On Nov. 10, Robaina replaced the four commissioners who voted for the agreement.
“What threw me off is that neither in the private sector nor the public sector — especially in these hard economic times — do we see guaranteed contracts with a clause that says with or without cause,” Robaina said.
The new board reversed the Oct. 27 vote on Nov. 13.
The removal of Morales, who led the agency for nearly a decade, is a positive sign to some residents who say they have unsuccessfully sought rental subsidies for years.
“God is good,” said Aida Flores, when she heard the news. After she waited four years for her application to be processed, her application was denied last year. The agency claimed she failed to provide enough information from her landlord. Flores said she presented four letters from the landlord, but was told it wasn’t enough.
Flores and Georgina de Leon, Manuel Lopez and Aida Villarta sued the housing agency in July, claiming it violated the federal Fair Housing Act and the Americans with Disability Act, and violated its own administrative rules.

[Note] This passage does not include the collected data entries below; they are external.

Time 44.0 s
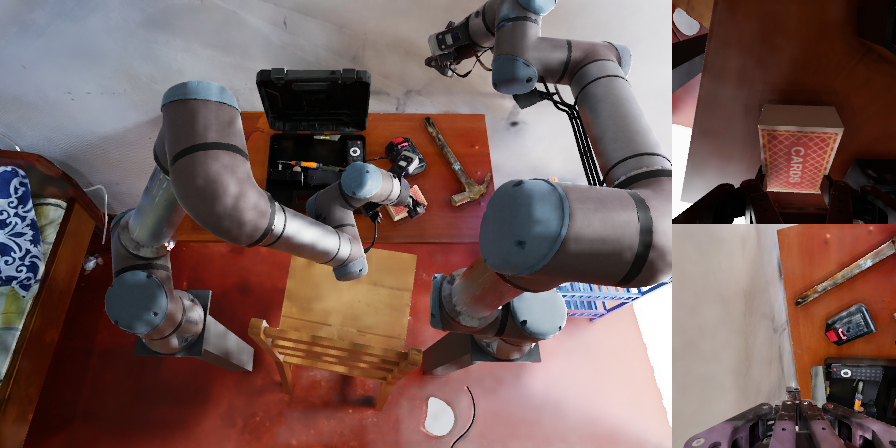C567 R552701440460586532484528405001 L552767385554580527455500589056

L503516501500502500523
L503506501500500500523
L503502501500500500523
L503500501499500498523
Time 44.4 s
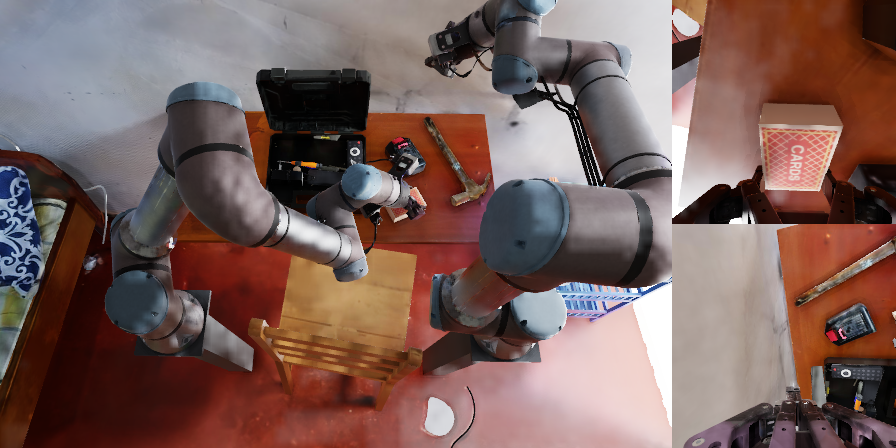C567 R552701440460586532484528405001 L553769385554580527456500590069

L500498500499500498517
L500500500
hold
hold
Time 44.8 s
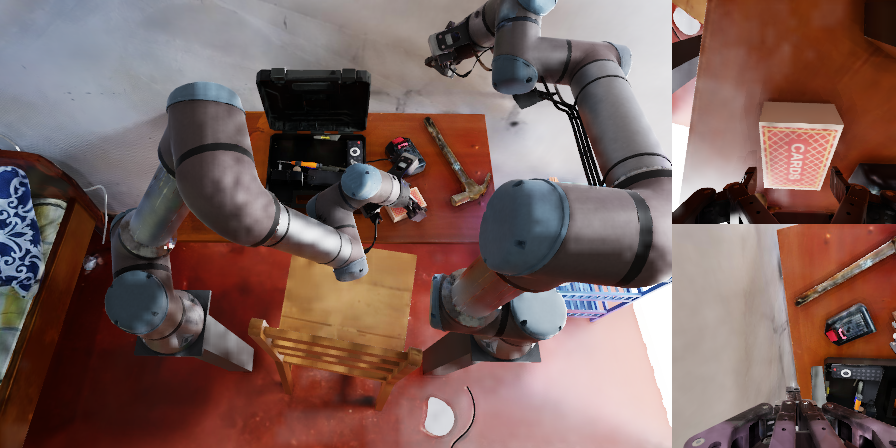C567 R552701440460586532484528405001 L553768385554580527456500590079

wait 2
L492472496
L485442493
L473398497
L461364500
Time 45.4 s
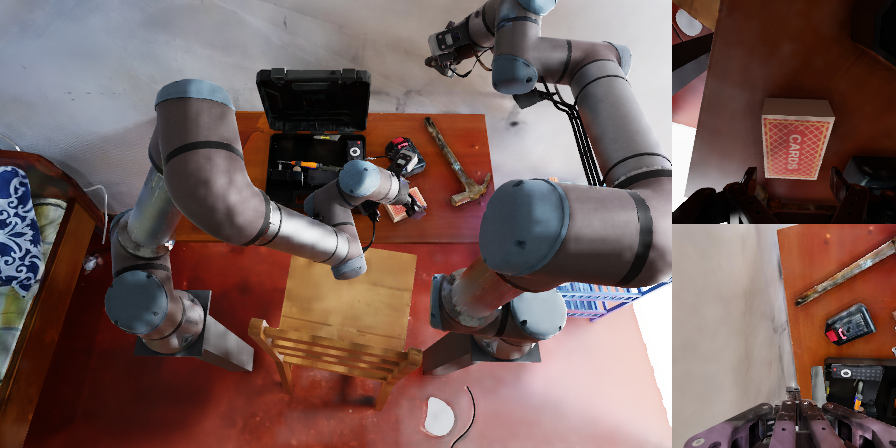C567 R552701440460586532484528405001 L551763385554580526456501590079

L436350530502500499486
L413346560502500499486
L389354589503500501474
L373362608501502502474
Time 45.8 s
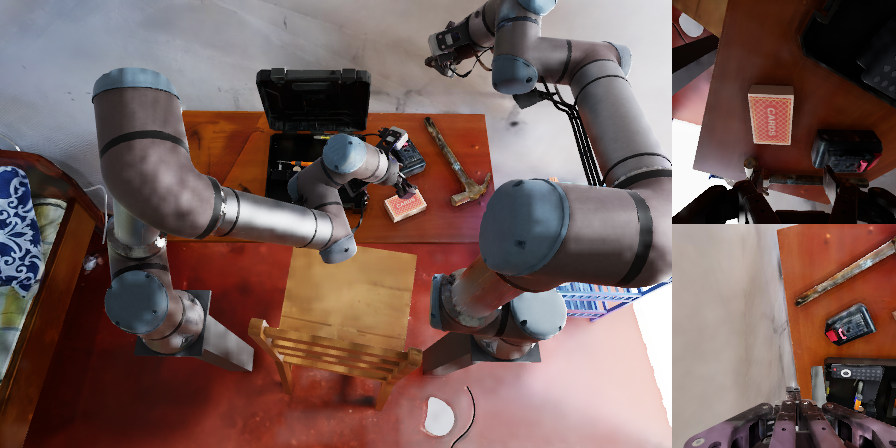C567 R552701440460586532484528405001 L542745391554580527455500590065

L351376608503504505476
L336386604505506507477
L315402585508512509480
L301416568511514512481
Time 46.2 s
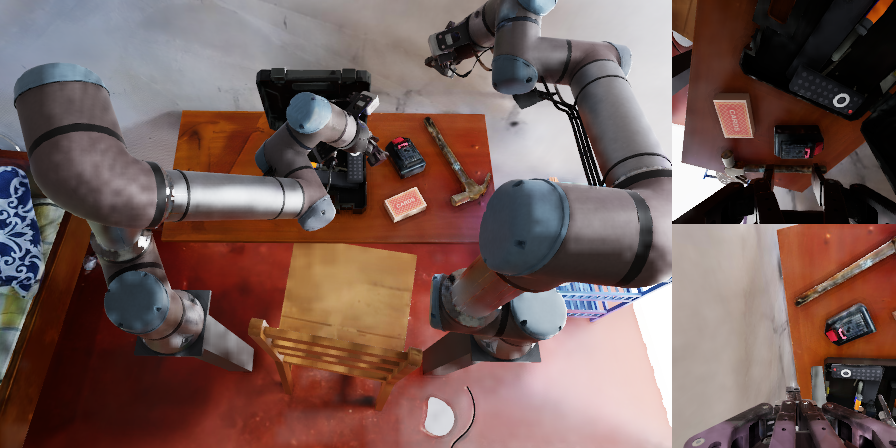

Legal Services of Greater Miami and the Florida Justice Institute are representing the plaintiffs, who are all indigent, disabled and elderly, according to the complaint.
The 86-year-old Flores is having trouble paying her rent of $665 a month. She says she earns a monthly income of about $650.
She often gets help from her children or cleans houses with a friend to make ends meet, she said. The rental subsidy would pay a large portion — at least 60 percent — of her rent, Flores said.
“I can hardly pay my rent and that man wanted a three-year salary deal?” Flores said in Spanish. “Some people are so greedy.”
Flores hopes the new administration will review her case and agree to settle the lawsuit by granting her assistance.
Jeffrey Hearne, a senior housing attorney with Legal Services, also hopes the new leadership will be more inclined to resolve disputes.
“We are hopeful that the new executive director will be responsive to the needs of the residents of the Hialeah Housing Authority’s programs,” he said. “All we want is that they follow the law, and if the new director is responsive, that will happen.”
Hearne’s office also represents clients of the Miami-Dade Public Housing Agency, one of the largest of its kind in the nation. He said Legal Services receives more complaints about the Hialeah Housing Authority — which is allocated nearly 3,500 vouchers — than over the Miami-Dade agency, which has a program of nearly 15,000 vouchers.
“In proportion, we saw a larger number of complaints from Hialeah than we should have,” he said.
Many of the complaints came from applicants who were denied Section 8 vouchers for failing to provide documents “that were not necessary to determine their eligibility for housing,” Hearne said.
ON APPEAL
Many of the agency’s complaints were rooted in the appeals process Morales had implemented, according to Ponce and Robaina.
Ponce said he plans to push for a new appeals procedure. He favors an independent board or other entity to review the agency’s application denials. He would like to have members of the Miami-Dade Pulbic Housing Agency and the Hialeah authority swap their appeals for review.
“That way, an independent entity will have no fear that if they overturn [a case] the executive director will be able to fire, or another department [within the housing agency], will be able to fire them because they are overturning files,” he said.
Kenneth Goodman, co-director of the University of Miami’s ethics programs, said credibility requires an independent process.
“You want any sort of appeal entity to be independent and not accountable to the people who made the decision in the first place,” said Goodman, who is not involved with the housing agency.
Setting up a review board costs money, and some government agencies may not be able to afford that expense, Goodman said.
The Hialeah Housing Authority uses taxpayer dollars to defend itself against federal lawsuits that might have been prevented had a different appeals process been in place.
“We are penny-wise and pound-foolish,” Goodman said. ”We’ll spend a dollar and a half to save a dollar as long as we don’t have to pay the dollar in taxes.”